De verontwaardiging voor Wilson's ideeën kwam niet van christenen maar van linkse wetenschappers, en ook van seculiere Joden uit het Amerikaanse Cambridge. Links weigerde te aanvaarden dat de samenleving onverbeterbaar was; Joden weigerden de holocaust the beschouwen als een uiting van onze natuur. Hoe kon ooit een betere samenleving opgebouwd worden als mensen voor altijd door hun genen aan de leiband werden gehouden?
Er waren inkse wetenschappers die het er wel mee eens waren. Maar Wilson had inderdaad het de twintig bladzijden over het menselijk gedrag mss beter niet in zijn boek gestoken.
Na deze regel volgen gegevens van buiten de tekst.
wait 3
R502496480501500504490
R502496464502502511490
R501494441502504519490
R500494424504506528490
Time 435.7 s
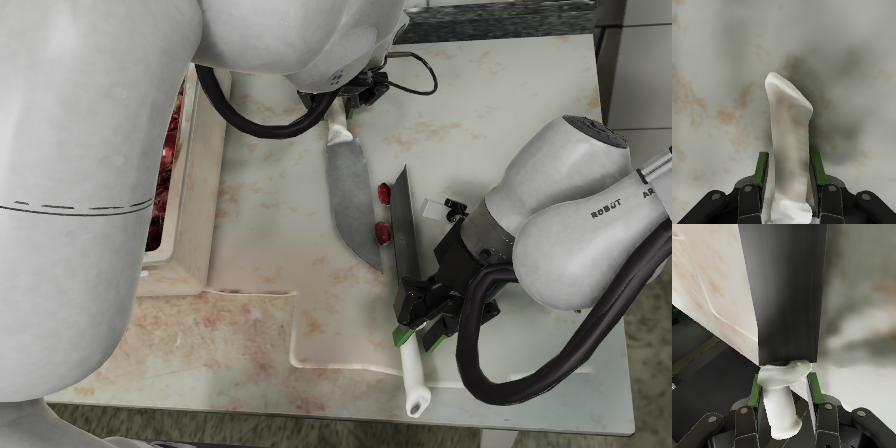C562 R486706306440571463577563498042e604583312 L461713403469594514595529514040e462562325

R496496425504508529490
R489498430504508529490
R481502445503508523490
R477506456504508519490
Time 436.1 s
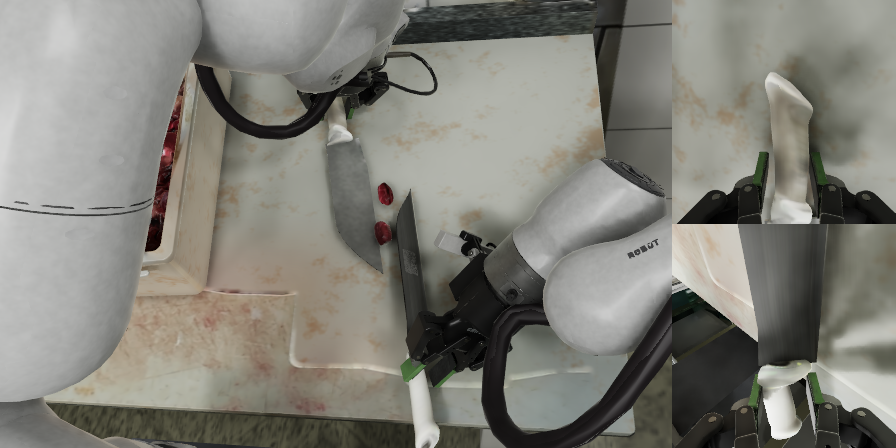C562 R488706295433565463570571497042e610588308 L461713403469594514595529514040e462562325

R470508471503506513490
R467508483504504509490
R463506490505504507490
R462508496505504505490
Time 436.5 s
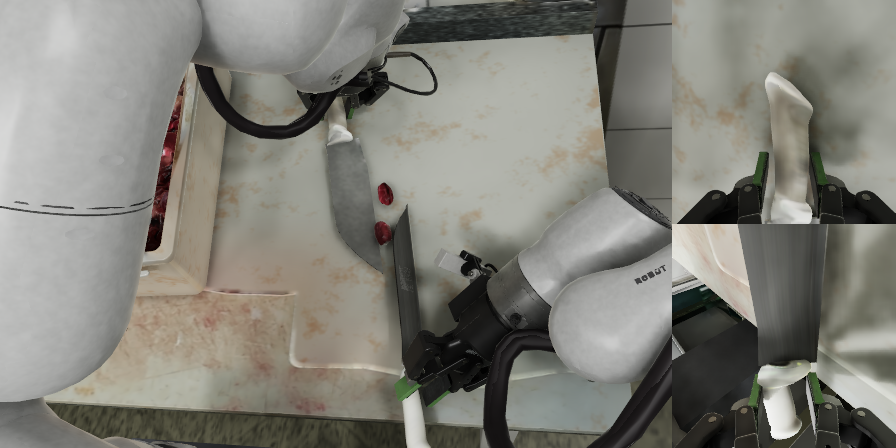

Maar terug: nu is het concept nature en nurture helemaal veranderd dan toen.
Het laagtepunt kwam in 1978, tijdens een meeting van de American Association for the Advancement of Science, waar een protesteerder een emmer ijswater over Wilson's hoofd kieperde, terwijl leden van het International Committee Against Racism op het podium klommen en Wilson ervan beschuldigden genocide, racisme en sexisme goed te praten. Gould, die ook aanwezig was, veroordeelde het incident.
Je moet je bronnen is checken. Wilson kreeg geen emmer ijswater over zich heen. Alleen een
glas (al dan niet koud) water.
Ik heb nu geen tijd nog meer te reageren. Maar ik wil zeggen dat ik het met beide kampen eens ben (al werden Lewontin en Gould wel iets te veel gedreven door hun politieke overtuigingen).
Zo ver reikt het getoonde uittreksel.